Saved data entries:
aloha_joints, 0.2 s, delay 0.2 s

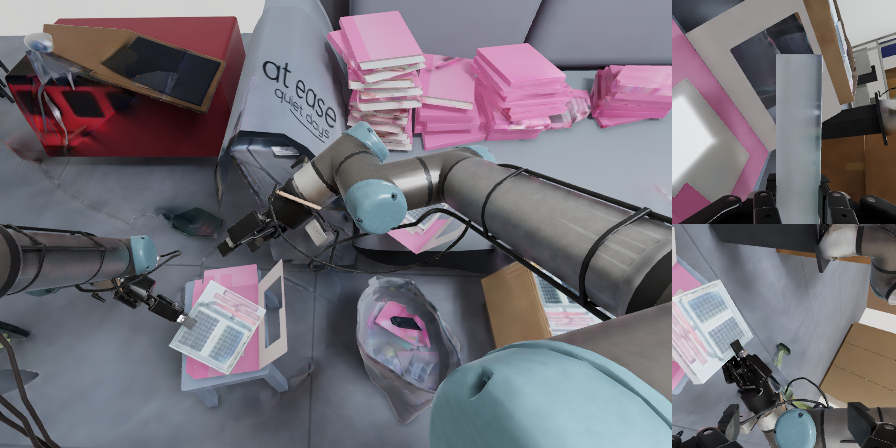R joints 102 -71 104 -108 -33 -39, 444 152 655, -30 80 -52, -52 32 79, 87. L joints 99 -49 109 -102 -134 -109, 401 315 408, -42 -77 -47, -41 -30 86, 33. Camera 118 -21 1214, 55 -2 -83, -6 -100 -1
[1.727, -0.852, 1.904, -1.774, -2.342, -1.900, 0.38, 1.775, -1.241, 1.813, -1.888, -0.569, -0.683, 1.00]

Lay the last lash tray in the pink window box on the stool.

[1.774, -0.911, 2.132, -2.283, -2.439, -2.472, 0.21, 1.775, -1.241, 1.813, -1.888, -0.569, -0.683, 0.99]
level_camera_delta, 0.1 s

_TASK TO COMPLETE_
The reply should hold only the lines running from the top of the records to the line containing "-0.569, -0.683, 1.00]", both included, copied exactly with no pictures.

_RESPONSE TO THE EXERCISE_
aloha_joints, 0.2 s, delay 0.2 s

R joints 102 -71 104 -108 -33 -39, 444 152 655, -30 80 -52, -52 32 79, 87. L joints 99 -49 109 -102 -134 -109, 401 315 408, -42 -77 -47, -41 -30 86, 33. Camera 118 -21 1214, 55 -2 -83, -6 -100 -1
[1.727, -0.852, 1.904, -1.774, -2.342, -1.900, 0.38, 1.775, -1.241, 1.813, -1.888, -0.569, -0.683, 1.00]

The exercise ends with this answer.